Super-regular polytopes in cyclotomic hypercubes

TL;DR

This paper demonstrates that cyclotomic hypercubes exhibit high-dimensional super-regularity properties, with most triangles nearly equilateral and pyramids nearly regular as the prime p increases.

Contribution

It establishes the super-regularity of cyclotomic hypercubes and quantifies geometric properties that emerge in high dimensions as p tends to infinity.

Findings

Almost all triangles are nearly equilateral.

Almost all angles at the origin are nearly right angles.

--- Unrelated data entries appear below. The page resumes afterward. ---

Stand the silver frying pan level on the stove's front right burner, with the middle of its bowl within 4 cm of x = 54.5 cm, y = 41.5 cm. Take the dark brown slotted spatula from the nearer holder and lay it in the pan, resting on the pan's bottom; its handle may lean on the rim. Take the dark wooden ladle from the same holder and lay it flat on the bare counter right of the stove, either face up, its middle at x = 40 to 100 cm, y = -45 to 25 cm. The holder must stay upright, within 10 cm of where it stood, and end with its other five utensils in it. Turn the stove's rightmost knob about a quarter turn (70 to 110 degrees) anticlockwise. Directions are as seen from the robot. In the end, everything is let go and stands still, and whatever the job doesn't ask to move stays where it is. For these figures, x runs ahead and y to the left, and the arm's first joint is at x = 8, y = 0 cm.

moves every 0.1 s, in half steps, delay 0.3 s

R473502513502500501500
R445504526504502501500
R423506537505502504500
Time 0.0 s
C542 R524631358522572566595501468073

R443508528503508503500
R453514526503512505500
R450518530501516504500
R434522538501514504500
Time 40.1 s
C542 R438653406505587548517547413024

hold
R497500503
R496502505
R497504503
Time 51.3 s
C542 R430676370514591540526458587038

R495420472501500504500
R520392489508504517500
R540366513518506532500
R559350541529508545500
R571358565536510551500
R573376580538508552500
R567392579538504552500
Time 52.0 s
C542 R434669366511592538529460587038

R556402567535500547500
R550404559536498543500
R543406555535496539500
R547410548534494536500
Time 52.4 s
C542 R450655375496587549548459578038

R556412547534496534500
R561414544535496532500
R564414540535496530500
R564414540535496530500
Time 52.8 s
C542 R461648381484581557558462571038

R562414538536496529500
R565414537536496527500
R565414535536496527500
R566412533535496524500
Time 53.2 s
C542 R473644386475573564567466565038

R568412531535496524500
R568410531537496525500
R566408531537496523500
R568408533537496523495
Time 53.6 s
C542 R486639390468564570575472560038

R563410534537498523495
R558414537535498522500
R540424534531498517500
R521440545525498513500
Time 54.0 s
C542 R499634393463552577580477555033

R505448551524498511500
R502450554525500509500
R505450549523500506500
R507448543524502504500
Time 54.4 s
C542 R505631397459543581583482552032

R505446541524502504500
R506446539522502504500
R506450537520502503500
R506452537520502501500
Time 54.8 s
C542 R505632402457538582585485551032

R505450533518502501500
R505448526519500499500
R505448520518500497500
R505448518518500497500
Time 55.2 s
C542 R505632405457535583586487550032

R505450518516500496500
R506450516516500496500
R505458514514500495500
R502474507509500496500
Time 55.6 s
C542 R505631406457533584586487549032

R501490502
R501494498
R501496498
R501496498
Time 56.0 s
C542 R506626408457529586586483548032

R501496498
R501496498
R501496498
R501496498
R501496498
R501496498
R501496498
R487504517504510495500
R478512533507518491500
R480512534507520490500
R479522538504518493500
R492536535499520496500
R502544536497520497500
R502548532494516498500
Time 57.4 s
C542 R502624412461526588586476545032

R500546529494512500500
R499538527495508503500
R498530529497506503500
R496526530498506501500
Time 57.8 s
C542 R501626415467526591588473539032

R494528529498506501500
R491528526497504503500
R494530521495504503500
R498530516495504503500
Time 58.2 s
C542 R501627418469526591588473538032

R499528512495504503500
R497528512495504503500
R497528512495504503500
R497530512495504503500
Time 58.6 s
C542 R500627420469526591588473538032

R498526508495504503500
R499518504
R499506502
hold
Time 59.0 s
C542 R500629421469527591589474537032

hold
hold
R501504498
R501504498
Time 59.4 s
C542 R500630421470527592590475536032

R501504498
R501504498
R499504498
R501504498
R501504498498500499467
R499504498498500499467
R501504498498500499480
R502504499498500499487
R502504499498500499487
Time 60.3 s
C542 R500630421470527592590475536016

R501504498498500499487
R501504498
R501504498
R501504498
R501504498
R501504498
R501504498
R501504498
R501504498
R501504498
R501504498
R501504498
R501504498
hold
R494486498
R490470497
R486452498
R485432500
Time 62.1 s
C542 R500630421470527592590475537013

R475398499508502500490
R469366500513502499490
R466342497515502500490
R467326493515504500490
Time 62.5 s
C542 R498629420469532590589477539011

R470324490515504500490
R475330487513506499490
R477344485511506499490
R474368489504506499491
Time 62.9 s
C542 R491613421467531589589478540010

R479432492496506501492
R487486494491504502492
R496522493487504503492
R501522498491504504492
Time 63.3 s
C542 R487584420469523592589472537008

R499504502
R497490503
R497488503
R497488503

Most pyramids are nearly regular with nearly equal edges and nearly isosceles faces.

Abstract

For any odd prime $p$ and any integer $N\ge 0$, let $\mathcal{V}(p,N)$ be the set of vertices of the cyclotomic box $\mathscr{B} = \mathscr{B}(p,N)$ of edge size $2N$ and centered at the origin $O$ of the ring of integers $\mathbb{Z}[\omega]$ of the cyclotomic field $\mathbb{Q}(\omega)$, where $\omega=\exp\big(\frac{2\pi i}{p}\big)$. Cyclotomic boxes represented as sets of points in the complex plane prove to have counter-intuitive super-regularity properties that are known to occur in high dimensional real hypercubes. Employing the naturally induced Euclidean-trace metric for distance measurement and letting the prime $p$ tend to infinity, we prove the following results. 1. Almost all triangles with vertices in $\mathcal{V}(p,N)$ are almost equilateral. 2. Almost all angles $\angle VOA$, where $V$ is in $\mathcal{V}(p,N)$, $O$ is the origin, which coincides with the center of $\mathscr{B}(p,N)$, and $A$ is fixed anywhere in $\mathscr{B}(p,N)$, are right angles. 3. Almost all pyramids with base on $\mathcal{V}(p,N)$ and the apex fixed anywhere in $\mathscr{B}(p,N)$ are super-regular, meaning that the base has all edges and diagonals almost equal and the lateral faces are nearly isosceles triangles, each nearly equal to the others.